"What Intel giveth, Microsoft taketh away. Such has been the conventional wisdom surrounding the Windows/Intel (aka Wintel) duopoly since the early days of Windows 95. In practical terms, it means that performance advancements on the hardware side are quickly consumed by the ever-increasing complexity of the Windows/Office code base. Case in point: Microsoft Office 2007, which, when deployed on Windows Vista, consumes more than 12 times as much memory and nearly three times as much processing power as the version that graced PCs just seven short years ago, Office 2000. Despite years of real-world experience with both sides of the duopoly, few organizations have taken the time to directly quantify what my colleagues and I at Intel used to call The Great Moore's Law Compensator (TGMLC).
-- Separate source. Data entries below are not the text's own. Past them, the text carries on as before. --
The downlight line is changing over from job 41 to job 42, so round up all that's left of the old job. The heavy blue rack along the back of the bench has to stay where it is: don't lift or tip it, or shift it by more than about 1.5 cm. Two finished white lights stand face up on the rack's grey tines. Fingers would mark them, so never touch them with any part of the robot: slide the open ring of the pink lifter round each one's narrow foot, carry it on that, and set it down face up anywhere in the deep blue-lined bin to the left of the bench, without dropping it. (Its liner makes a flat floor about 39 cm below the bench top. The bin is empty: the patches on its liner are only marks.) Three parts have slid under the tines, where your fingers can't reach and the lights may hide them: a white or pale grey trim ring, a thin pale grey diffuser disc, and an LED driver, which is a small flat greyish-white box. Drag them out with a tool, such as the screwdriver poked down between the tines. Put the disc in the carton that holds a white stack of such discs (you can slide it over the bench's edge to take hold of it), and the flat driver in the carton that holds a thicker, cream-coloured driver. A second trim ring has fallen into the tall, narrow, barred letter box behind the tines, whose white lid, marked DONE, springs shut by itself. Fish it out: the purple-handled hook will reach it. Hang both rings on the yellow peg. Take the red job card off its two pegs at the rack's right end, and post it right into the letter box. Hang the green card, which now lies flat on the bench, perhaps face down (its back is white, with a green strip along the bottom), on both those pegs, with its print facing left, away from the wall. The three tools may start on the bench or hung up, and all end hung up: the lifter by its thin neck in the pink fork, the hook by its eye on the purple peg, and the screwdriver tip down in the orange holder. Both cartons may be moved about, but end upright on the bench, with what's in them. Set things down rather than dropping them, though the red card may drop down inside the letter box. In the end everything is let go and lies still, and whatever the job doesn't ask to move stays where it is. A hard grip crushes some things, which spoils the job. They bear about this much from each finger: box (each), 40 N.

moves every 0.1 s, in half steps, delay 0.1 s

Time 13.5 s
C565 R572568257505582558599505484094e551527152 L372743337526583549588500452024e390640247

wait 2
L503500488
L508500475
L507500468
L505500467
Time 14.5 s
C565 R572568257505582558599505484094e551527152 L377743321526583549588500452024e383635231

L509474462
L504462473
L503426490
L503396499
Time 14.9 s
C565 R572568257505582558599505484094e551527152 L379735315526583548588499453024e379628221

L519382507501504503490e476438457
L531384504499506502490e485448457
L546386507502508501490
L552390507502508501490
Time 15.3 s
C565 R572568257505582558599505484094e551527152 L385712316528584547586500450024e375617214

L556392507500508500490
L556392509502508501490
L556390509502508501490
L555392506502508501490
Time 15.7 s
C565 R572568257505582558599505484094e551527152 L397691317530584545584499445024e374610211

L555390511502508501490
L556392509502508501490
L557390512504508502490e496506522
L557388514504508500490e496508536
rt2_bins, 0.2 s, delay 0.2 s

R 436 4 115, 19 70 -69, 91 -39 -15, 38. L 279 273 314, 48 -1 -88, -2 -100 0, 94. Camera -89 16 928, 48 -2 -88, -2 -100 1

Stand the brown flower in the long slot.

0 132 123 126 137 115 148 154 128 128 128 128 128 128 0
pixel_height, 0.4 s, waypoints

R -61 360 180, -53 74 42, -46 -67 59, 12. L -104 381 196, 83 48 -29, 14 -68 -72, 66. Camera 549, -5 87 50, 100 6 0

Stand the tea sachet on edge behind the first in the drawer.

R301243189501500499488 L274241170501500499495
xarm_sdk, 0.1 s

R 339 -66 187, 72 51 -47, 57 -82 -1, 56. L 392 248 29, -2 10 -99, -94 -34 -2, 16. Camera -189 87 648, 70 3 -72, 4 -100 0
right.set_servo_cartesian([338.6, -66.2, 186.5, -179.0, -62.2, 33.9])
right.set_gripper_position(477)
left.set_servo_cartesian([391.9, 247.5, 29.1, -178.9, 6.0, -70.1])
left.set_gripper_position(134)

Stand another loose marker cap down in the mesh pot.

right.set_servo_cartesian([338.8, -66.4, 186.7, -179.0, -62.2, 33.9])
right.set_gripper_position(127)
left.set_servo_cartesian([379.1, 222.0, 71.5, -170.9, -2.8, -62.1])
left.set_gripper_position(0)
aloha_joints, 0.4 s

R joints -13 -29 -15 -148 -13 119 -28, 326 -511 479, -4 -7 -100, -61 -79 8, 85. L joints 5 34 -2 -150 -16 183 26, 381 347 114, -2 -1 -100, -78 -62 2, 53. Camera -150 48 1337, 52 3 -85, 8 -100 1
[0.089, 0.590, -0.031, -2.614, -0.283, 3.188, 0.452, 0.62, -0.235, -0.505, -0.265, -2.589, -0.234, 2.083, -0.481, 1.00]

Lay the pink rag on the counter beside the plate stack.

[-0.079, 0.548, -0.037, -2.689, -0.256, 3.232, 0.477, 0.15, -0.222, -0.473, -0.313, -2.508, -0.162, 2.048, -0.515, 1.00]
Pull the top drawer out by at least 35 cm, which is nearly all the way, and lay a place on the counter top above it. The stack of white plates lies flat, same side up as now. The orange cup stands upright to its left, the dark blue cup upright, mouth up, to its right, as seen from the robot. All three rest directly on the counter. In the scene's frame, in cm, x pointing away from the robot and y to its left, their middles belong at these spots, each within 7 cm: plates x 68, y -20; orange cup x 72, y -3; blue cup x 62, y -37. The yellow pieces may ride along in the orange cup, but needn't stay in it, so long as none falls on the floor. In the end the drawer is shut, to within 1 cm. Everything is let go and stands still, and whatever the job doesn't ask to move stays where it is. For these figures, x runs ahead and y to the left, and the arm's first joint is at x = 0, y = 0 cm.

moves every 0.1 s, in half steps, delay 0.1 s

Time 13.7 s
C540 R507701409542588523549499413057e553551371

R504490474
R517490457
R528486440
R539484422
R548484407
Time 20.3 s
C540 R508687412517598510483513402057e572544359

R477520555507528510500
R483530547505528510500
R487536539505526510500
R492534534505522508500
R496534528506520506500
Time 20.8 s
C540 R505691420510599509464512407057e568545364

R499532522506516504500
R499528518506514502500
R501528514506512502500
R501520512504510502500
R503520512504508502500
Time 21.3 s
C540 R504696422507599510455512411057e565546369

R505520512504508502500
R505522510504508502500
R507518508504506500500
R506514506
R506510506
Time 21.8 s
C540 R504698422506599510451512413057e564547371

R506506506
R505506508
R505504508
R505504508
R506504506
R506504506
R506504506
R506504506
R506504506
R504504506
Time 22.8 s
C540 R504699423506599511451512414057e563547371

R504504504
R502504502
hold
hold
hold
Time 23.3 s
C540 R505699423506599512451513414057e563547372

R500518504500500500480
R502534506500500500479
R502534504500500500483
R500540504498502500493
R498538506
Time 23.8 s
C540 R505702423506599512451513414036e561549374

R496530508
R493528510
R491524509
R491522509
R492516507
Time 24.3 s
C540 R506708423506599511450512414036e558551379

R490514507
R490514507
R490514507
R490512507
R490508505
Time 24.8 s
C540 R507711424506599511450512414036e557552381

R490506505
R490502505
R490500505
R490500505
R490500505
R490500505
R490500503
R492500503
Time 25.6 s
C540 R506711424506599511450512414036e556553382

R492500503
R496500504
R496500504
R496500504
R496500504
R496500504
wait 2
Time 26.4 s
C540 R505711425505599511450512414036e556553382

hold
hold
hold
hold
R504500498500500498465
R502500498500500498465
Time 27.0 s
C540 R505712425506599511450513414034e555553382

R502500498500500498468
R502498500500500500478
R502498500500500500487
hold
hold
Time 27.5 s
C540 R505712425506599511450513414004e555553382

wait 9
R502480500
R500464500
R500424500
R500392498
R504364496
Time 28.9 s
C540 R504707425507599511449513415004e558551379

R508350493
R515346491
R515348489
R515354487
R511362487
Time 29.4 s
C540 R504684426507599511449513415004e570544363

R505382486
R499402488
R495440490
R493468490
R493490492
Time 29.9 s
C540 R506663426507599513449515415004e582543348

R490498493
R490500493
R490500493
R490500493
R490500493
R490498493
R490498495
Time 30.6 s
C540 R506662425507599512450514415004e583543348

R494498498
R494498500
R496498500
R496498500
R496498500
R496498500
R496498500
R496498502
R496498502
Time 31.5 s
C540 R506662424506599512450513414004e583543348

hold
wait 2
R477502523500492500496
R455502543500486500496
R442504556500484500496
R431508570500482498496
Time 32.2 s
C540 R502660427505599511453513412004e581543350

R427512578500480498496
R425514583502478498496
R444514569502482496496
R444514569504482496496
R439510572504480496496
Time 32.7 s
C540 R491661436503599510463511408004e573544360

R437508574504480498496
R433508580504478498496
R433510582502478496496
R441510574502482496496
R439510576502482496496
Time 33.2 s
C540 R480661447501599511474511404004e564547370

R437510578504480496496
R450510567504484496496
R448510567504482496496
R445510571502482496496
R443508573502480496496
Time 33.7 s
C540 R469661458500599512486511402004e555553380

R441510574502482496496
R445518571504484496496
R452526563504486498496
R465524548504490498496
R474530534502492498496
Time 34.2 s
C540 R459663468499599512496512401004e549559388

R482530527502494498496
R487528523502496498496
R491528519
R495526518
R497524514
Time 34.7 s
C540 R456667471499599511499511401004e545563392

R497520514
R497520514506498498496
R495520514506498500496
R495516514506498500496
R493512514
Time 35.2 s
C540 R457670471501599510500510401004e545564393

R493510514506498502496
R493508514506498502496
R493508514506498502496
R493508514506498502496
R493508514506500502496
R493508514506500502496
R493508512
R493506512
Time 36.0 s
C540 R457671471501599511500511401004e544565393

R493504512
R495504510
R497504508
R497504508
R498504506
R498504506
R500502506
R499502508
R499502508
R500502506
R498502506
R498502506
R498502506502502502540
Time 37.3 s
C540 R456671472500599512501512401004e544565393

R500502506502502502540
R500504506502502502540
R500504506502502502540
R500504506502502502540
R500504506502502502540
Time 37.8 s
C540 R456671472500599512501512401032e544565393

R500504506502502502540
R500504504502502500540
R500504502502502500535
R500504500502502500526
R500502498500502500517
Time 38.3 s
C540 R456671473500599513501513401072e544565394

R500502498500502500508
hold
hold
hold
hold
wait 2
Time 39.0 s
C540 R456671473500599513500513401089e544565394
In fact, the hard numbers above represent what is perhaps the first-ever attempt to accurately measure the evolution of the Windows/Office platform in terms of real-world hardware system requirements and resource consumption. In this article I hope to further
quantify the impact of TGMLC and to track its effects across four distinct generations of Microsoft's desktop computing software stack."
Member since:
2007-12-27
Talking here from a fresh install of SMGL with Gnome 2.22 and Firefox 2, currently the entire system is clocking in at 197MB of used memory. But then this isn't any ordinary system, all software was compiled and optimized correctly for my system.
The same setup on Ubuntu would use about 400MB, and my other computer with Paldo Linux starts up with about 300MB used (with Firefox).
If distros wanted to/had time to, they could optimize their releases a lot better.
Edit: I should also mention that the SMGL install in blazingly fast.